La Protección Social para el Ser Humano en los Diferentes Contextos de su Vida
Generalidades de la protección Social Integral en Colombia
Palabras clave: Protección, garantía, contingencia, cobertura, riesgo laboral, riesgo común, prestaciones económicas y prestaciones sociales.
La Seguridad Social Integral no se limita al reconocimiento de prestaciones económicas; constituye un sistema de protección humana que busca garantizar condiciones de vida dignas mediante la cobertura de contingencias (la vida es una rifa, es un contrato aleatorio) de los riesgos derivados de la enfermedad, la invalidez, la vejez, la muerte, los riesgos laborales y las situaciones de vulnerabilidad social.
La Ley 100 de 1993 transformó un conjunto disperso de mecanismos de protección social en un sistema integral compuesto por cuatro grandes libros: pensiones, salud, riesgos laborales y servicios sociales complementarios. Cada uno responde a riesgos específicos de la vida humana, pero todos persiguen un objetivo común: garantizar la protección de las personas y sus familias frente a contingencias que puedan afectar su salud, capacidad de trabajo, ingresos o condiciones mínimas de subsistencia.
Anteriormente existían varios subsistemas en teoría: asistencia pública, seguro social, previsión social, subsidio familiar, asistencia social y otras formas de protección. Posteriormente, resalta que la Constitución Política de 1991, en su artículo 48, reconoció la seguridad social como un derecho de todos, de carácter esencial, irrenunciable, obligatorio y prestado como servicio público.

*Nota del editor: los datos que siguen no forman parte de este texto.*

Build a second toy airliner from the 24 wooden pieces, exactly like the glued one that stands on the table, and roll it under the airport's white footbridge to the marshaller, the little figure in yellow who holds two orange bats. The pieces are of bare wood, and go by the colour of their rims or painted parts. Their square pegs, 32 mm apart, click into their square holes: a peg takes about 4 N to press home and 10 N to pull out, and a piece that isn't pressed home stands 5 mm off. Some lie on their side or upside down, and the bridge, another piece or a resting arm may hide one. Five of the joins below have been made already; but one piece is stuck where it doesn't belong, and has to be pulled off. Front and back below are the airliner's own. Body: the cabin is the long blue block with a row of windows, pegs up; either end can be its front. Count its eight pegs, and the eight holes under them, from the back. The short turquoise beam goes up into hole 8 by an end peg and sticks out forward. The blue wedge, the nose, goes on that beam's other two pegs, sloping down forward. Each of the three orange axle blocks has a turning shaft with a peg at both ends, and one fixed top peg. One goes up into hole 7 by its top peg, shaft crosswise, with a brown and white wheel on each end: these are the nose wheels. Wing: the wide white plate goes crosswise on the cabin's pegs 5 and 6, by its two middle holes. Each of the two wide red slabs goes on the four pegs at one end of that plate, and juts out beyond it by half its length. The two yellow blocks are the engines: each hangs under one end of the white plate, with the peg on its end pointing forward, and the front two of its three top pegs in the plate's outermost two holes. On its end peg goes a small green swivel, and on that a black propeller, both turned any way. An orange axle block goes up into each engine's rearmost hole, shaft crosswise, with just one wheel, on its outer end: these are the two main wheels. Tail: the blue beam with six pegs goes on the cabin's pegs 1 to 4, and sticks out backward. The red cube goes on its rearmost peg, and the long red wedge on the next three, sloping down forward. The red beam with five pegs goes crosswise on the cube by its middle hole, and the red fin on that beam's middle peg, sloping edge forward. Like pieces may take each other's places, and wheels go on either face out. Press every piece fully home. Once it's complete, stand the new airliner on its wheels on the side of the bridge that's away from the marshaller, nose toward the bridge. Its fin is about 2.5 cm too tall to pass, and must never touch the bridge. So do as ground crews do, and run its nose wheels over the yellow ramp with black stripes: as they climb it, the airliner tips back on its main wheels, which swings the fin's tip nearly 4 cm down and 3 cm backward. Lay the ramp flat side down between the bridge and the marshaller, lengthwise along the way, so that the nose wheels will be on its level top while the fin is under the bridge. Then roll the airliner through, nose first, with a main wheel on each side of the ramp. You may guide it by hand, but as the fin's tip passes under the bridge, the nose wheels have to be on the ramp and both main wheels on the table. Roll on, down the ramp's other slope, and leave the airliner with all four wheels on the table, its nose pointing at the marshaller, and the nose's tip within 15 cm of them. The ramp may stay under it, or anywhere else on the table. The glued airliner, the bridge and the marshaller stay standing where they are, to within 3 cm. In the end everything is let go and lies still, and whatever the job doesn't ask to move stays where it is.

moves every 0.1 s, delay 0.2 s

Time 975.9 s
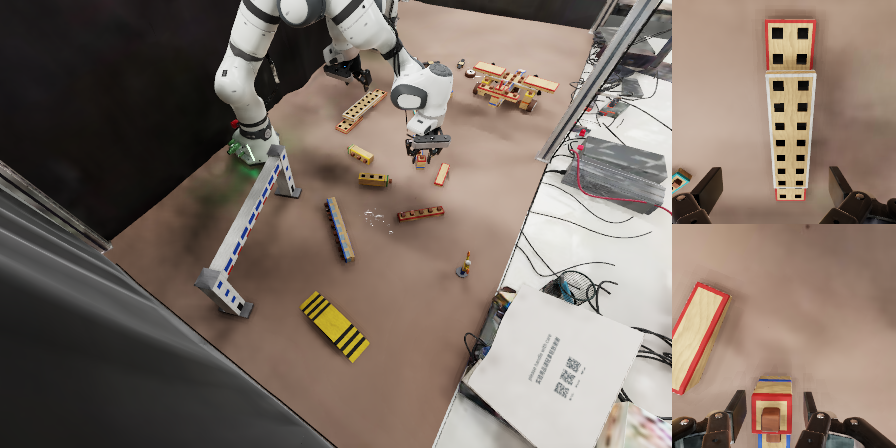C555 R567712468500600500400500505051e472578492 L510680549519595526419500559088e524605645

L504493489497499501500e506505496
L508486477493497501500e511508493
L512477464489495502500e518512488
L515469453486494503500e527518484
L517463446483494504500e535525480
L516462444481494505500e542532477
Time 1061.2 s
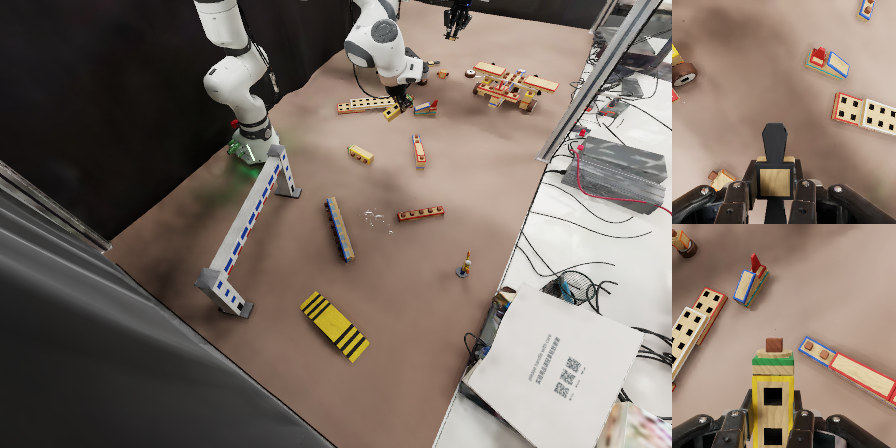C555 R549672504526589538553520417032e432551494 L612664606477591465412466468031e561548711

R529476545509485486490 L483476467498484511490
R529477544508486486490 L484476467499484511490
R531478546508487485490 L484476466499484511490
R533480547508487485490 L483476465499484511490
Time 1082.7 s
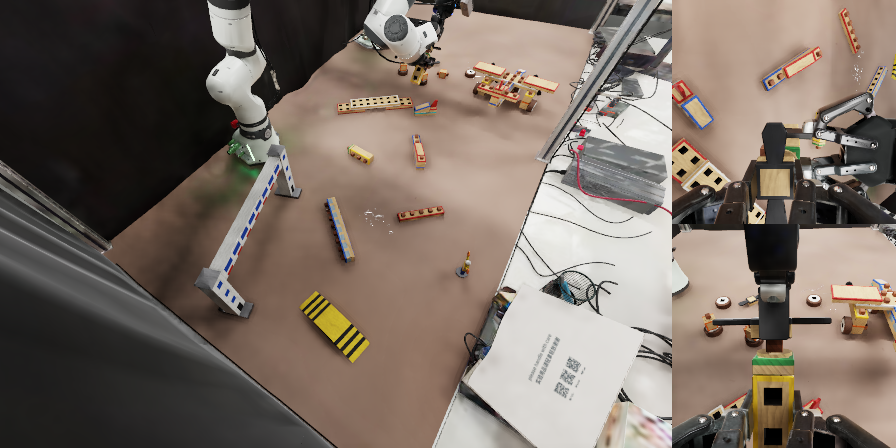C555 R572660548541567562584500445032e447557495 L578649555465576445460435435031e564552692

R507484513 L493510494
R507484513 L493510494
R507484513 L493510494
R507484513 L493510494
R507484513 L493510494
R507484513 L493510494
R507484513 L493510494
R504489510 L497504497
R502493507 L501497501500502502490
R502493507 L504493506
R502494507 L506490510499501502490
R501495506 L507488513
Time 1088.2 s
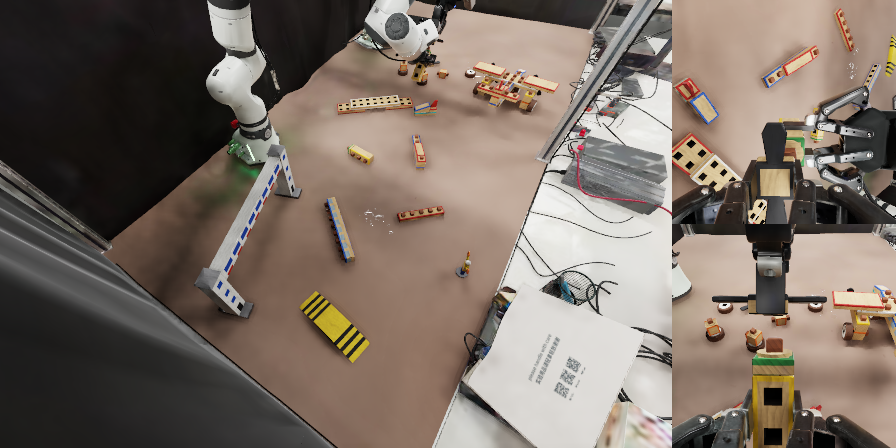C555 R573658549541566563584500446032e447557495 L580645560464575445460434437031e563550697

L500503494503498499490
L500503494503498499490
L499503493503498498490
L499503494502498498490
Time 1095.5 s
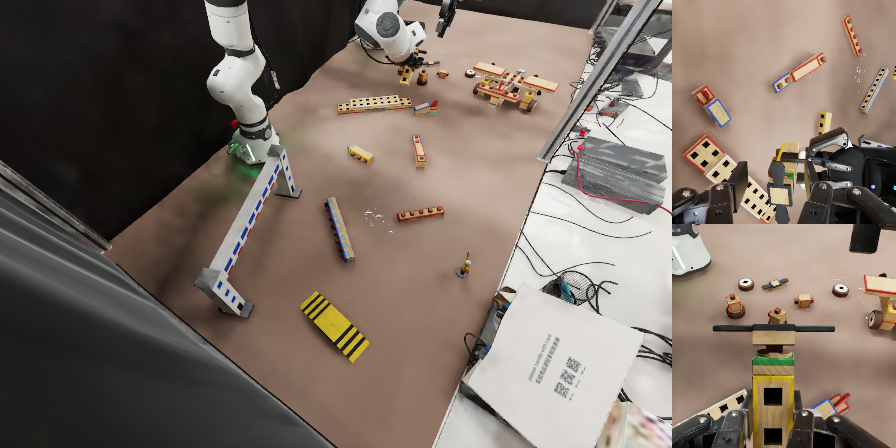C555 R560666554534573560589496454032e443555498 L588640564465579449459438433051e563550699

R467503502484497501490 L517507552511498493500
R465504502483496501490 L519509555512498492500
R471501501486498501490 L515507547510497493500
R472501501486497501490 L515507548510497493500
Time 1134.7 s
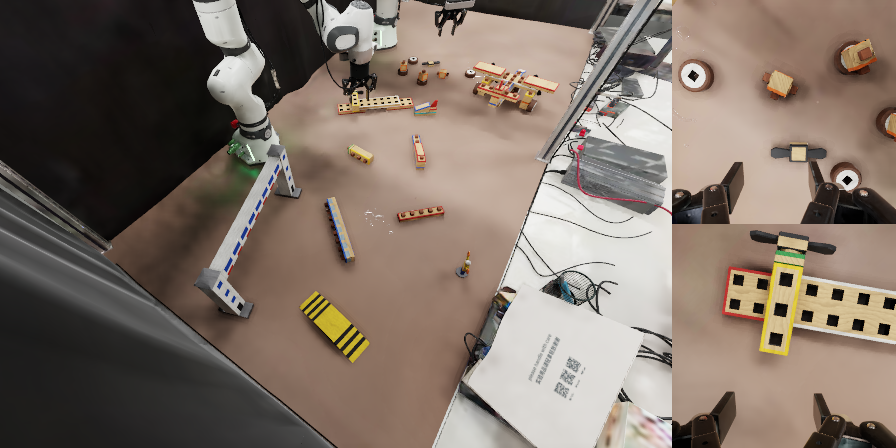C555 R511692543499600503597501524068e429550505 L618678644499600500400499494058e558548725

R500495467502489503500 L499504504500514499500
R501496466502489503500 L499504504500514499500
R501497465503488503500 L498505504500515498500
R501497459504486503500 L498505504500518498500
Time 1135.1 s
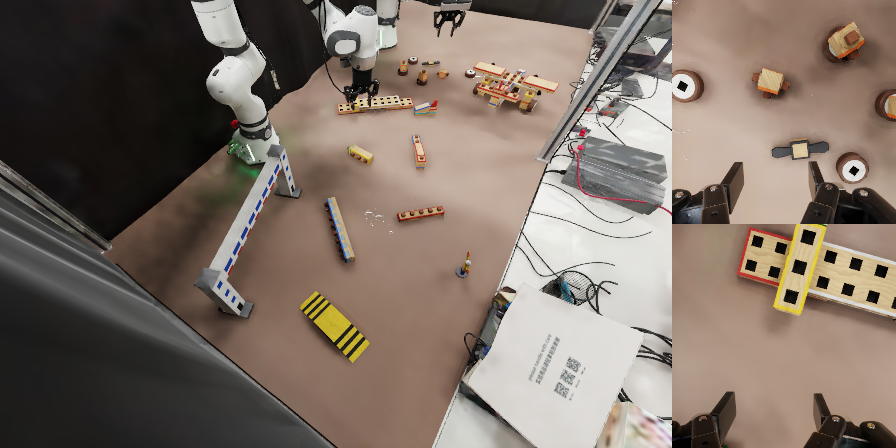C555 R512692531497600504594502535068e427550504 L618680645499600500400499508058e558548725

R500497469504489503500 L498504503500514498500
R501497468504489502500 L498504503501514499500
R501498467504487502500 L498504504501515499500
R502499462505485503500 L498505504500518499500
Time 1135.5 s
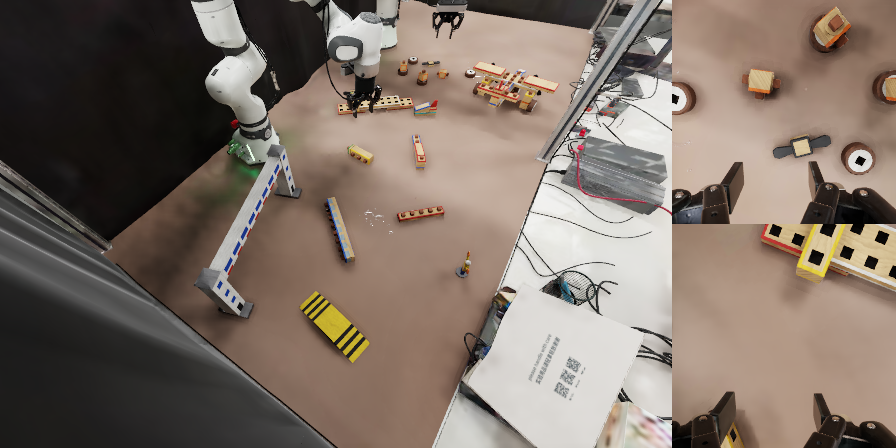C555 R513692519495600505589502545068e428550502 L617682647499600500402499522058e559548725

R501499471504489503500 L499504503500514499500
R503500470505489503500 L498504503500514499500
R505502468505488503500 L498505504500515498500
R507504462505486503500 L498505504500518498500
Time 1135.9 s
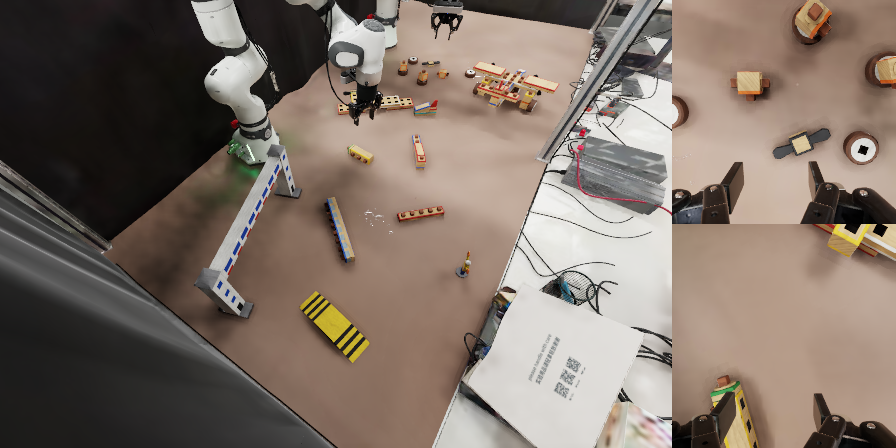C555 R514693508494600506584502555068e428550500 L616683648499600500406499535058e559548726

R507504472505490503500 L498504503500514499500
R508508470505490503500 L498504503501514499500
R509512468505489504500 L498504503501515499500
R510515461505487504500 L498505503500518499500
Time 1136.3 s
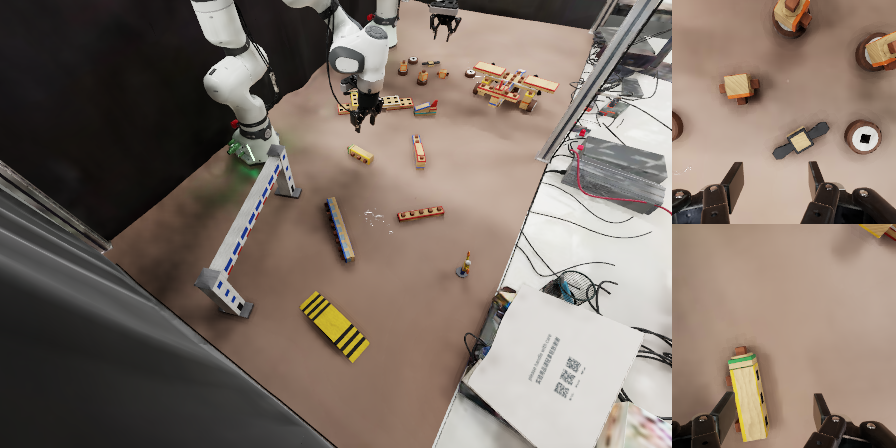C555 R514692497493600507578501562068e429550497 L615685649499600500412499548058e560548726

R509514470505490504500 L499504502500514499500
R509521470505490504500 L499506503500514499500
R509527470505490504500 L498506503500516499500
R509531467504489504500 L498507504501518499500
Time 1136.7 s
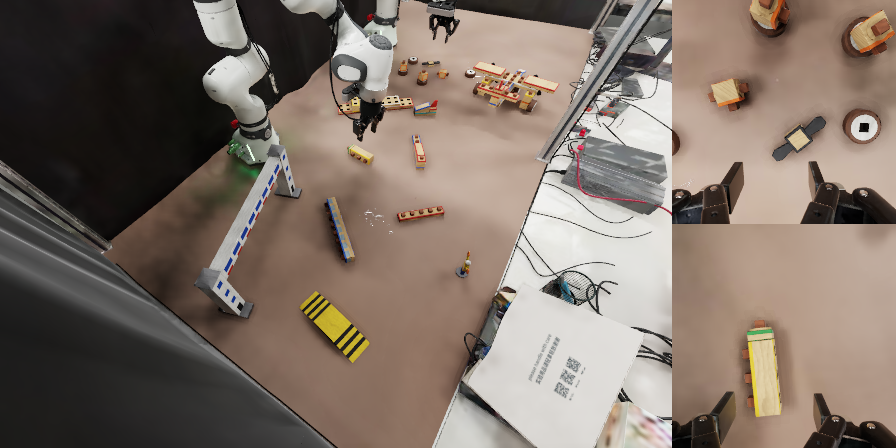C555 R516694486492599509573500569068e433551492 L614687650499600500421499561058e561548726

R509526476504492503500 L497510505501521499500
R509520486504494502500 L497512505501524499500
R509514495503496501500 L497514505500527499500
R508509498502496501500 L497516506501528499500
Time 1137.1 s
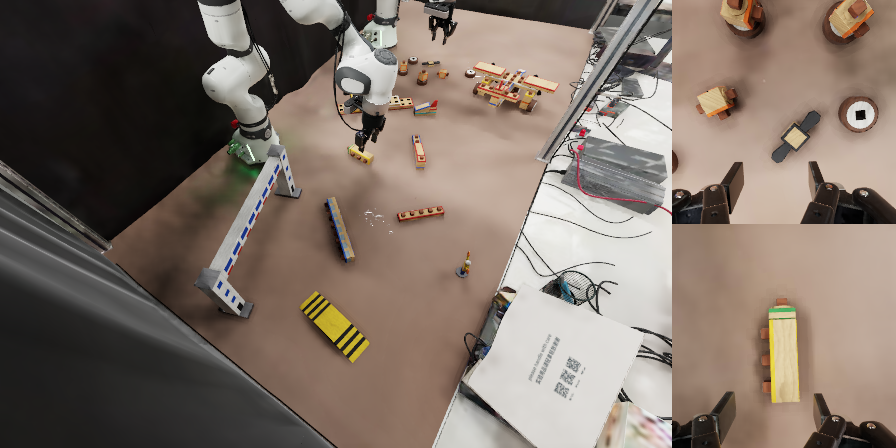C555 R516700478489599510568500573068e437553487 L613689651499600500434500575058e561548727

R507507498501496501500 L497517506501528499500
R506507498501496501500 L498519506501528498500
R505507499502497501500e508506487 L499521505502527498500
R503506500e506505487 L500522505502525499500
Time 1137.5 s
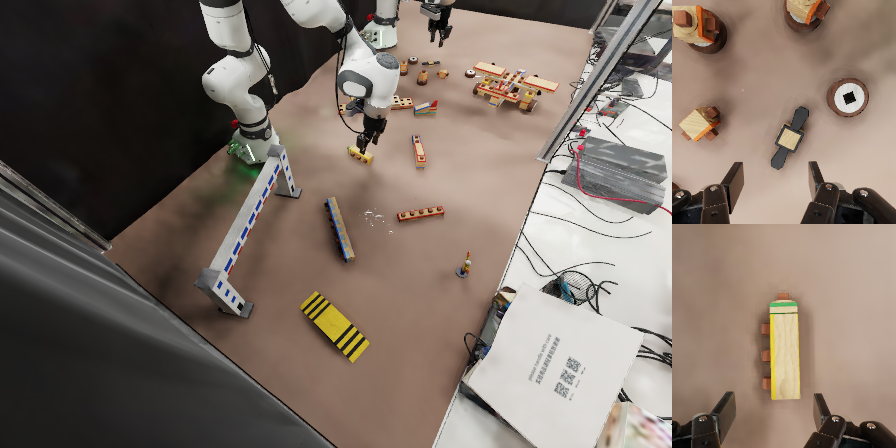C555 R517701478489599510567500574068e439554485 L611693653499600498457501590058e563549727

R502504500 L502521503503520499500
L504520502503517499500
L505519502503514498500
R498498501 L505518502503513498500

A partir de ese fundamento constitucional, se explica que la Ley 100 de 1993 organizó la seguridad social como un sistema integral orientado por los principios de eficiencia, universalidad y solidaridad. Su finalidad es garantizar que las personas y sus familias mantengan condiciones dignas de vida frente a contingencias sociales o económicas que puedan afectar su bienestar.
Ley 100 de 1993 se desarrolla de los cuatro libros así:
1. Sistema General de Pensiones (Libro I, artículos 10 a 151F)
Este libro protege a las personas frente a los riesgos derivados de la vejez, la invalidez y la muerte. La presentación identifica dos regímenes: el Régimen de Prima Media con Prestación Definida (RSPMPD) y el Régimen de Ahorro Individual con Solidaridad (RAIS). Entre las prestaciones económicas se destacan la pensión de vejez, la pensión de invalidez por riesgo común, la pensión de sobrevivientes, la pensión familiar, la indemnización sustitutiva, la devolución de saldos, el auxilio funerario y los Beneficios Económicos Periódicos (BEPS). También se menciona el reconocimiento de incapacidades temporales entre los días 180 y 540.
2. Sistema General de Seguridad Social en Salud (Libro II, artículos 152 a 248)
Este libro explica que este sistema busca garantizar la atención en salud mediante los regímenes contributivo y subsidiado. Comprende tanto prestaciones económicas como asistenciales. Dentro de las económicas aparecen el pago de incapacidades desde el tercer día hasta los 180 días, las licencias de maternidad y las licencias de paternidad. En las asistenciales se incluyen medicamentos, tratamientos, terapias y demás servicios destinados a la recuperación y conservación de la salud de los afiliados.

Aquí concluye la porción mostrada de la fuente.